With a fiscal deficit that continues to pressure macroeconomic stability and an industrial sector stifled by over-taxation and inefficiencies, the upcoming budget is seen not as a mere financial exercise but as a turning point in economic policy planning. Speaking to WealthPK, Namra Saleem, a researcher and economist at the Policy Research & Advisory Council (PRAC), emphasized the need for a broader and more efficient tax system. “For inclusive and sustainable growth, the federal budget must prioritize the broadening of tax base, cut in non-productive expenditures, and improvement in the spending efficiency,” she said.

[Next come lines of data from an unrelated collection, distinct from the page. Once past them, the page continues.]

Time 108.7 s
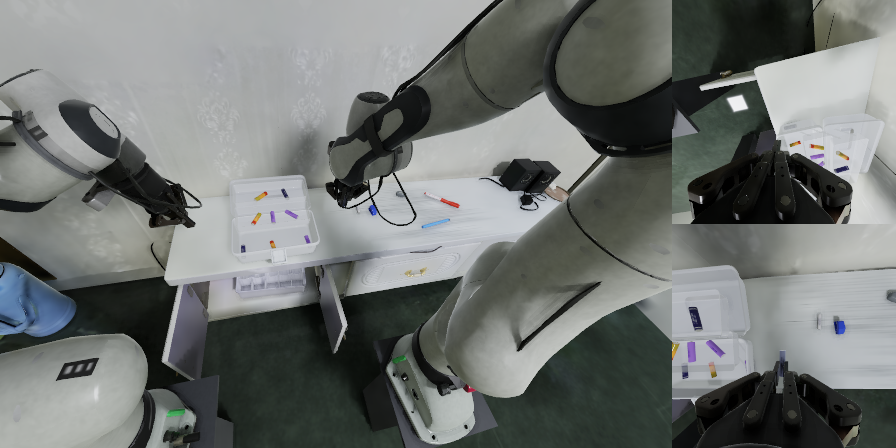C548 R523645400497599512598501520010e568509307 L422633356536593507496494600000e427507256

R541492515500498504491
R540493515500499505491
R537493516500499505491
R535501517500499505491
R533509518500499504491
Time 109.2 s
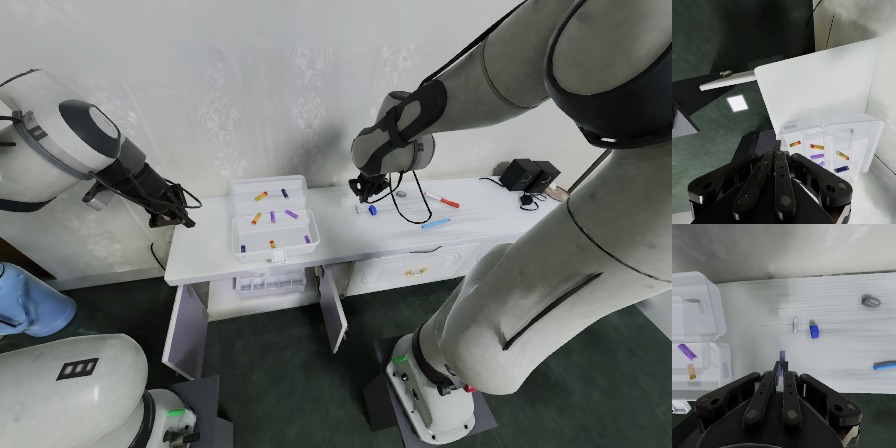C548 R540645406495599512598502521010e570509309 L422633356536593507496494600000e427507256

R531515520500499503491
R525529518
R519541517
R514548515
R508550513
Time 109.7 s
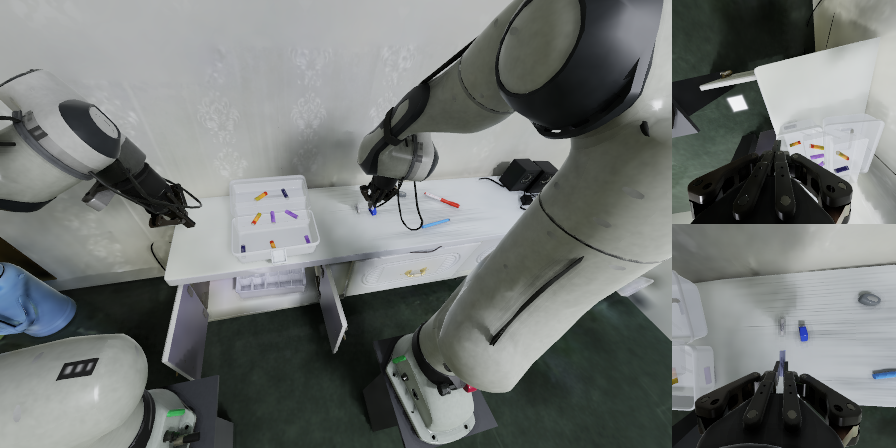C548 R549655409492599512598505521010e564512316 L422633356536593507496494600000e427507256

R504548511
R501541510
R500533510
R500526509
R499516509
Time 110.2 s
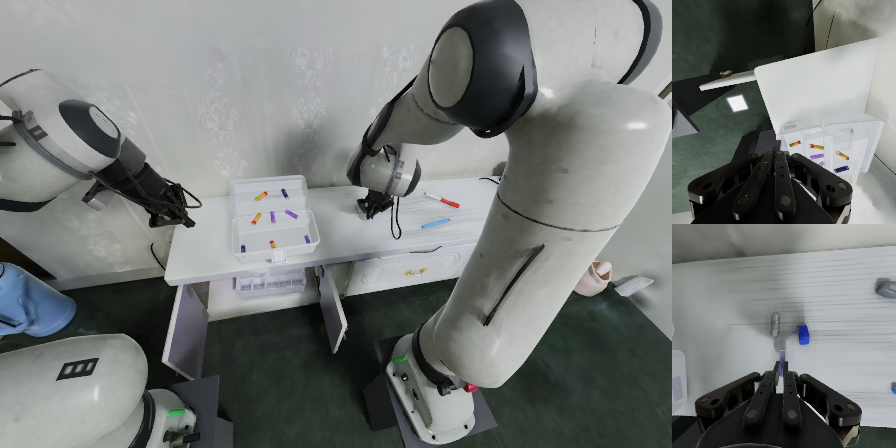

According to her, rebalancing expenditure toward human capital development and small and medium-sized enterprises (SMEs) will be critical for Pakistan’s long-term economic resilience. Namra highlighted the new National Tariff Policy as a timely intervention, which seeks to streamline customs duties and gradually eliminate regulatory duties that distort trade incentives.

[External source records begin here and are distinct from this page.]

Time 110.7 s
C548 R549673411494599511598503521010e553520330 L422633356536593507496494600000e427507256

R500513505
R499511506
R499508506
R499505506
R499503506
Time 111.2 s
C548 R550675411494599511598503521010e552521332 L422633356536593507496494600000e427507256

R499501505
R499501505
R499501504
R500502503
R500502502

“By reducing input tariffs, we can lower the anti-export bias and integrate more meaningfully into the global value chains,” she noted. However, she cautioned that this liberalization may expose industries like steel and automobiles, long sheltered by high tariffs, to an intense global competition. “A phased implementation, coupled with targeted support for affected sectors, will be vital to managing the transition risks,” she added. Dr. Ikramul Haq, a leading tax expert, echoed similar views, calling the existing tax structure “oppressive, lopsided, and counterproductive for economic growth.”

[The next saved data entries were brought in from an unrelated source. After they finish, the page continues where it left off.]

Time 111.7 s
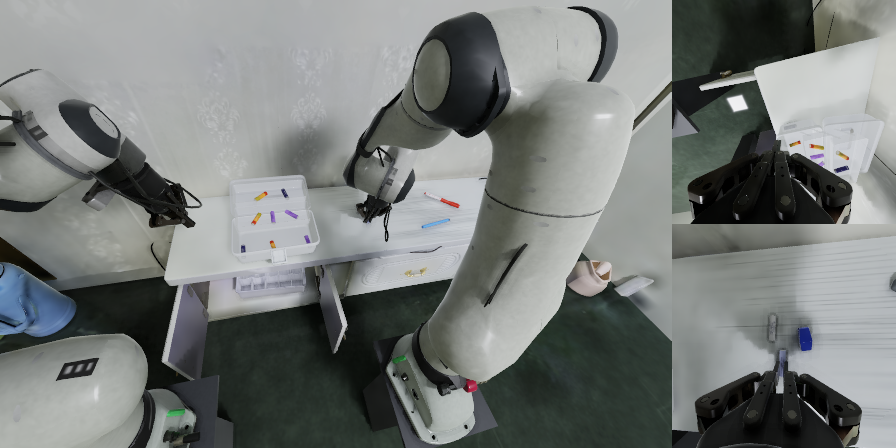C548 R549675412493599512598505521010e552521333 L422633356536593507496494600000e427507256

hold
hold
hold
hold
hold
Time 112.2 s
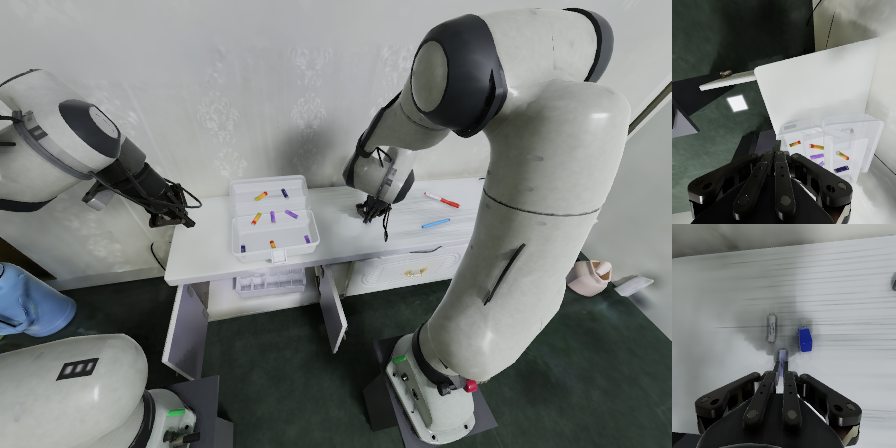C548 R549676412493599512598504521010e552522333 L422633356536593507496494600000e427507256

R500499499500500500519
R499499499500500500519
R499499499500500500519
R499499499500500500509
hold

He pointed out that taxation in Pakistan has failed both its primary function of raising sustainable public revenue and its redistributive role. “We must re-engineer the tax system entirely. This means lowering corporate tax rates to 20%, implementing a flat 25% rate for non-corporate entities, and harmonizing sales tax on goods and services to no more than 10% — a model followed by competitive economies like Japan, Vietnam, and Singapore,” he proposed.
He argued that “regressive tax practices” combined with arbitrary import restrictions have eroded industrial competitiveness and disincentivized formal business growth. “Fixing revenue targets in isolation, without improving productivity or reducing the cost of doing business, is the real issue,” he stressed. According to Dr. Haq, taxation should be a catalyst for industrial expansion and employment generation and not a burden that deters innovation and risk-taking. He also emphasized the need for fiscal tools to direct economic behavior.
“Higher taxes on luxury goods and low-priority imports can free up resources for more productive sectors. This not only enhances public revenue but also redirects consumption and investment in a manner aligned with national priorities,” he stated. Dr. Haq further noted that without ensuring the security of life and property, even the most business-friendly tax policies will fall short of attracting serious investment.
The federal budget’s success will depend on striking a balance between structural reform and sectoral protection. By fostering industrial growth, rationalizing taxation, and boosting investment confidence, the government can shift from reactive fiscal patchwork to a proactive growth strategy. The real test lies in implementation and political consistency.